Aspen Skiing Co. has already begun its winter preparations in minor ways, such as getting snow machines ready, brushing the slopes and cleaning burn piles. Snowmaking typically does not start until Nov. 1, Hanle said.
“We want to make sure that when we do make snow, it’s going to stick around,” he explained. “If we see an extended period where we might have cold temperatures, we will make snow. But, typically, we don’t make snow to try and race out of the gate.”
If there are cold temperatures, he said, SkiCo will likely begin testing out the snowmaking machines.
Longtime Aspen resident Jim Markalunas recalled one of the earliest snowstorms in his lifetime — the Labor Day snowstorm of 1961.
“The trees knocked down the power lines. The entire upper Roaring Fork Valley was without electricity,” he said. “It was a disaster snowstorm.”
The National Weather Service’s Grand Junction office said Wednesday night saw the most moisture the area is likely to see in this storm cycle. A flash-flood warning in Glenwood Canyon temporarily closed Interstate 70 around 8 p.m., Wednesday.
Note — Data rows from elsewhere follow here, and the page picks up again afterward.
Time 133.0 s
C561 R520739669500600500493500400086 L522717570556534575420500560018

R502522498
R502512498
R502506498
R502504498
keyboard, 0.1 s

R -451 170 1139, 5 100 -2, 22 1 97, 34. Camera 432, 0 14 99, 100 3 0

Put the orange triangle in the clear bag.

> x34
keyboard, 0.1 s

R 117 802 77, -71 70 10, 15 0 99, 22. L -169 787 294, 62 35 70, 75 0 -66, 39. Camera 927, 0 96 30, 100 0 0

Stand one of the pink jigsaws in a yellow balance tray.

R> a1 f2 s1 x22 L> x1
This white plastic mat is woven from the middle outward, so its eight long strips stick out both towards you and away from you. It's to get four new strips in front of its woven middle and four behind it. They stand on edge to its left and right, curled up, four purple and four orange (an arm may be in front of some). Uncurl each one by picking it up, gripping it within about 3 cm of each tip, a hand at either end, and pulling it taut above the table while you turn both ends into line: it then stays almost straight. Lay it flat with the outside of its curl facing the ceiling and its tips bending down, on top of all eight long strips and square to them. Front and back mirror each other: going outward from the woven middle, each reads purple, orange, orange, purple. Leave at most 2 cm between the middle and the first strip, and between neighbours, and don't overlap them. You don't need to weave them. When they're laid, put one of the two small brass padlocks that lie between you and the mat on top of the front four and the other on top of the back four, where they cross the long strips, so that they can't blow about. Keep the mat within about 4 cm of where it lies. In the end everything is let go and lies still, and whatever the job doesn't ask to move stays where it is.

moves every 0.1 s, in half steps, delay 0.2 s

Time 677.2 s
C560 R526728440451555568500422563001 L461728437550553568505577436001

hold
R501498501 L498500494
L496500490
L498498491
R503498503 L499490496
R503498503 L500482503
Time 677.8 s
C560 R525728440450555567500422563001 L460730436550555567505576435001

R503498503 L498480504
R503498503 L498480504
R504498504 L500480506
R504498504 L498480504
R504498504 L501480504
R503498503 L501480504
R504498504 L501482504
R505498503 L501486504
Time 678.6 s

“What went through the last couple of days was somewhat unique because the first half of it, Tuesday and some of Wednesday precipitation, was drawing on some very deep tropical moisture from what had been Tropical Storm Kay,” said Meteorologist Brianna Bealo with the National Weather Service’s Grand Junction office on Thursday afternoon.
“The low pressure that’s working through now has made it so the temperatures are a lot colder, which has allowed the snow to happen,” she said.
The showers could remain in the area for a few days, but those showers aren’t related to Tropical Storm Kay, she said.
“The remaining showers that we’re seeing (Thursday) and (Friday) are more normal for this time of year; they’re associated with what’s known as an upper-level trough — a big area of low pressure higher up in the atmosphere that’s allowing these rain showers to bubble up,” Bealo said.
On Thursday morning, the National Weather Service’s Grand Junction office issued a Hazardous Weather Outlook for the area, saying daily thunderstorm development will continue through the end of the week, “particularly along and north of I-70.”